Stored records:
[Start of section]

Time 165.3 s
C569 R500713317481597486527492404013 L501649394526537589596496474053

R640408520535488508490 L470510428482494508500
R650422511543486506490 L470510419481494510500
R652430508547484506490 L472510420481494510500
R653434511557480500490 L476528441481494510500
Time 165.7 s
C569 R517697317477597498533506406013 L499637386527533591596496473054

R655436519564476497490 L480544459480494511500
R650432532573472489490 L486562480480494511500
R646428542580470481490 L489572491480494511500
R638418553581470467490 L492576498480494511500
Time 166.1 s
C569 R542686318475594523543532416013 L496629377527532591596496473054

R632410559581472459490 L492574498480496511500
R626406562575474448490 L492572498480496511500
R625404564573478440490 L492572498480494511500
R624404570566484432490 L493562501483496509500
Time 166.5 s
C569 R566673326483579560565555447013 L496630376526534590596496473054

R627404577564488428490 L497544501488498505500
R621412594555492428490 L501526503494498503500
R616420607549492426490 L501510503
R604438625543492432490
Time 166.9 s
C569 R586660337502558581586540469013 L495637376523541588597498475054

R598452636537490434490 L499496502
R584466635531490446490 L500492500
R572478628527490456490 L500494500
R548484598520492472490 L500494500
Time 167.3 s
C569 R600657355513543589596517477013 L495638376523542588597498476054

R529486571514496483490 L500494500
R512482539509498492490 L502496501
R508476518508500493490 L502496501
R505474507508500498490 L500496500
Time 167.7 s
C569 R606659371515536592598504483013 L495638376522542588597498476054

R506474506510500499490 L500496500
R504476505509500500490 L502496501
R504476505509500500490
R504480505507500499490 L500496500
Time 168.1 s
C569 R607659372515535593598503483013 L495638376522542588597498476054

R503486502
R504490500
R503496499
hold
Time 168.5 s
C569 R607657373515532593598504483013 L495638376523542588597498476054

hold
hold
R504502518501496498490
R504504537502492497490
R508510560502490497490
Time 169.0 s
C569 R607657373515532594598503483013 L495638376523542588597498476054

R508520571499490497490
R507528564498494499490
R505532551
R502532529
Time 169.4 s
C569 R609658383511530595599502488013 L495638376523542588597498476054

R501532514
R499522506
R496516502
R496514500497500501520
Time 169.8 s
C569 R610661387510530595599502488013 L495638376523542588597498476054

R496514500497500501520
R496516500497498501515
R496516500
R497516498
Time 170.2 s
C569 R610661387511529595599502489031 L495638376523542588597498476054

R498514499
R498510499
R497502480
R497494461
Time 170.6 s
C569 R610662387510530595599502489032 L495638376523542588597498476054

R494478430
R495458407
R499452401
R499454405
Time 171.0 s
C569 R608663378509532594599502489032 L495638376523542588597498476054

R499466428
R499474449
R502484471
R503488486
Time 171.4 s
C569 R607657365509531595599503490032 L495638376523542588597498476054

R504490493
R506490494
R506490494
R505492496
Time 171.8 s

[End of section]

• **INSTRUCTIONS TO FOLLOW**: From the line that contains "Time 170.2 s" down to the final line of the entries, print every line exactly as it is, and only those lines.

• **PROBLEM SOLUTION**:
Time 170.2 s
C569 R610661387511529595599502489031 L495638376523542588597498476054

R498514499
R498510499
R497502480
R497494461
Time 170.6 s
C569 R610662387510530595599502489032 L495638376523542588597498476054

R494478430
R495458407
R499452401
R499454405
Time 171.0 s
C569 R608663378509532594599502489032 L495638376523542588597498476054

R499466428
R499474449
R502484471
R503488486
Time 171.4 s
C569 R607657365509531595599503490032 L495638376523542588597498476054

R504490493
R506490494
R506490494
R505492496
Time 171.8 s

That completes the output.